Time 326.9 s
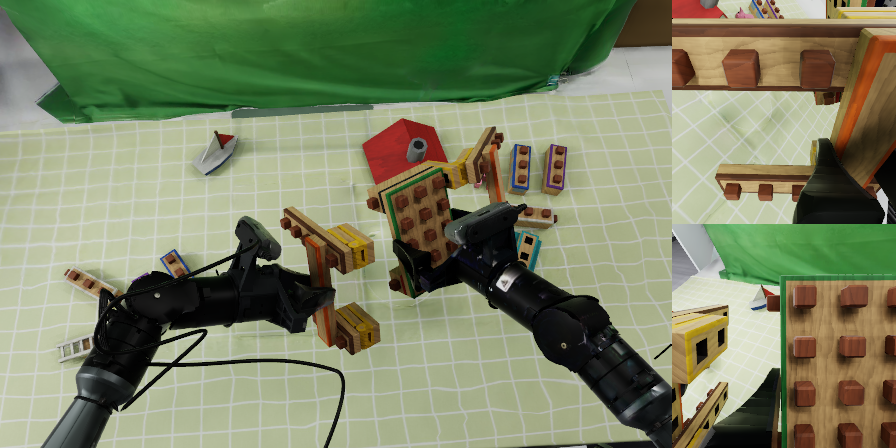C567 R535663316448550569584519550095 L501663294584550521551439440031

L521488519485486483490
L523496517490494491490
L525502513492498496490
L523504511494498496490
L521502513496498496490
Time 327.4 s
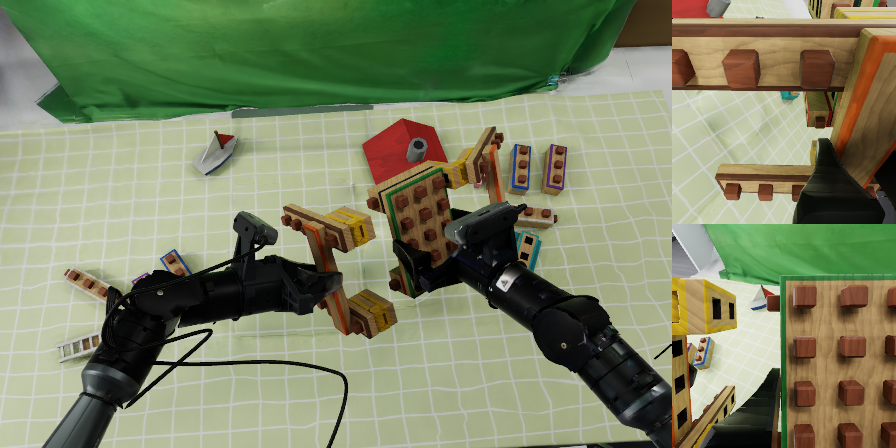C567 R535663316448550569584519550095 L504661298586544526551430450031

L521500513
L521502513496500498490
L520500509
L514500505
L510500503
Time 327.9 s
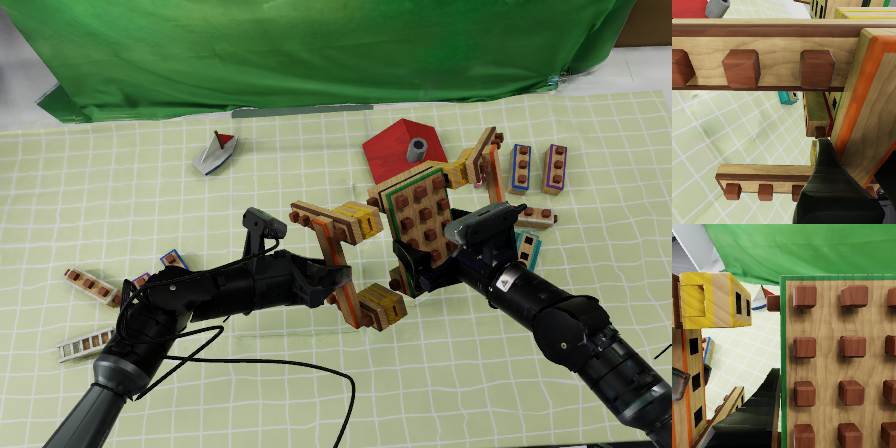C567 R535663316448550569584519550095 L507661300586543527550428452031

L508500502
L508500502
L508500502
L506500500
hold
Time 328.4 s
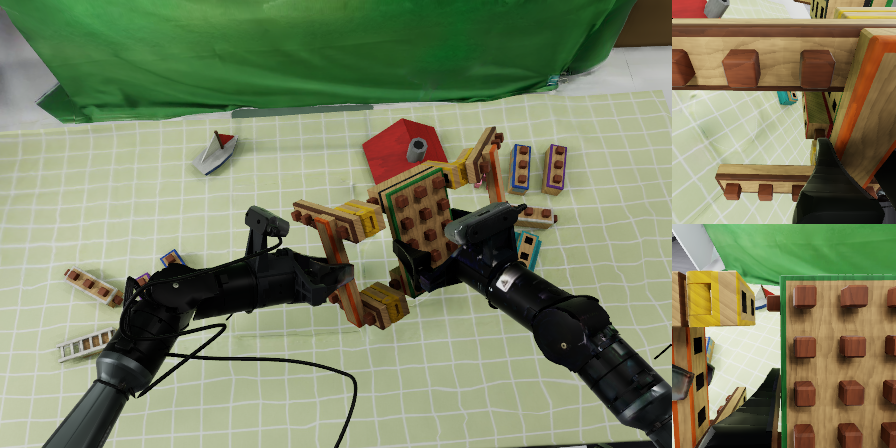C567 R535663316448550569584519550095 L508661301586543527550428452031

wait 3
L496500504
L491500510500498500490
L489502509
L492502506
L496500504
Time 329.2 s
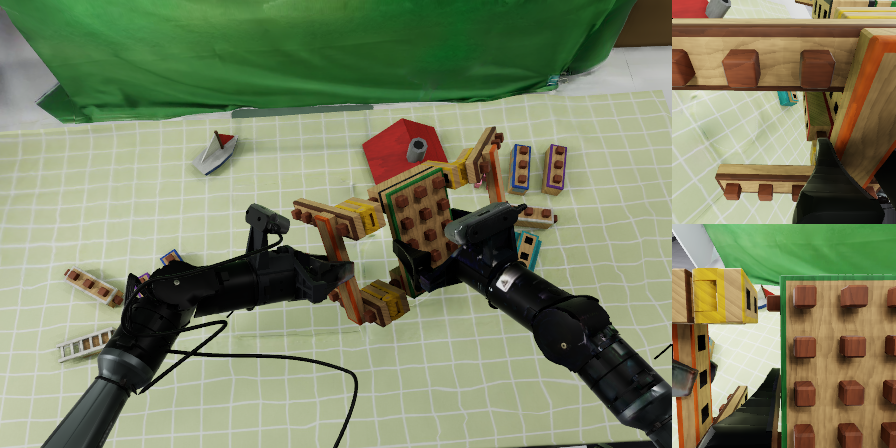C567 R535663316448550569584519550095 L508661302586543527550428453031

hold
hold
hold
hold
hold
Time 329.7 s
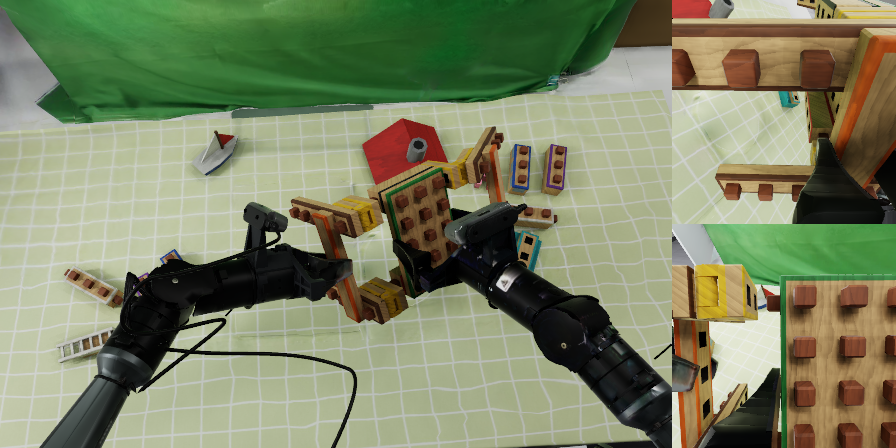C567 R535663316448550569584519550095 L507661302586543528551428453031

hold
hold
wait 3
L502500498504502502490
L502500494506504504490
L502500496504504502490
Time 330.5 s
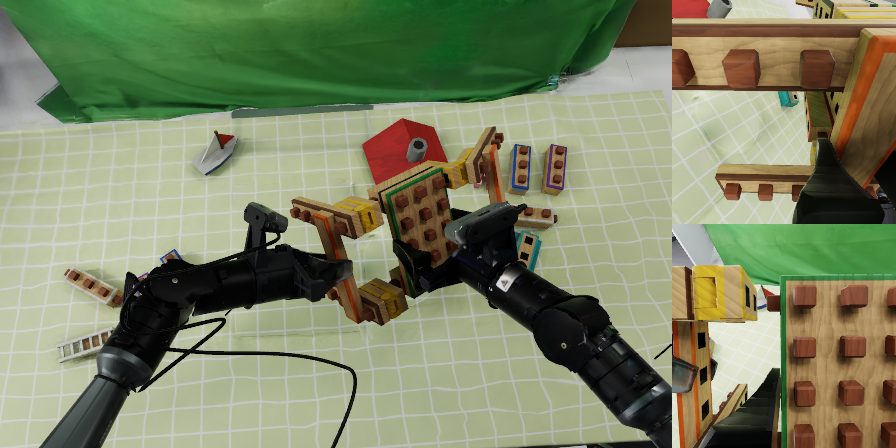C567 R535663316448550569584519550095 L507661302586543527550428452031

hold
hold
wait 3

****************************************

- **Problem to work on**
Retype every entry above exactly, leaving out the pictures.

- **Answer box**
Time 326.9 s
C567 R535663316448550569584519550095 L501663294584550521551439440031

L521488519485486483490
L523496517490494491490
L525502513492498496490
L523504511494498496490
L521502513496498496490
Time 327.4 s
C567 R535663316448550569584519550095 L504661298586544526551430450031

L521500513
L521502513496500498490
L520500509
L514500505
L510500503
Time 327.9 s
C567 R535663316448550569584519550095 L507661300586543527550428452031

L508500502
L508500502
L508500502
L506500500
hold
Time 328.4 s
C567 R535663316448550569584519550095 L508661301586543527550428452031

wait 3
L496500504
L491500510500498500490
L489502509
L492502506
L496500504
Time 329.2 s
C567 R535663316448550569584519550095 L508661302586543527550428453031

hold
hold
hold
hold
hold
Time 329.7 s
C567 R535663316448550569584519550095 L507661302586543528551428453031

hold
hold
wait 3
L502500498504502502490
L502500494506504504490
L502500496504504502490
Time 330.5 s
C567 R535663316448550569584519550095 L507661302586543527550428452031

hold
hold
wait 3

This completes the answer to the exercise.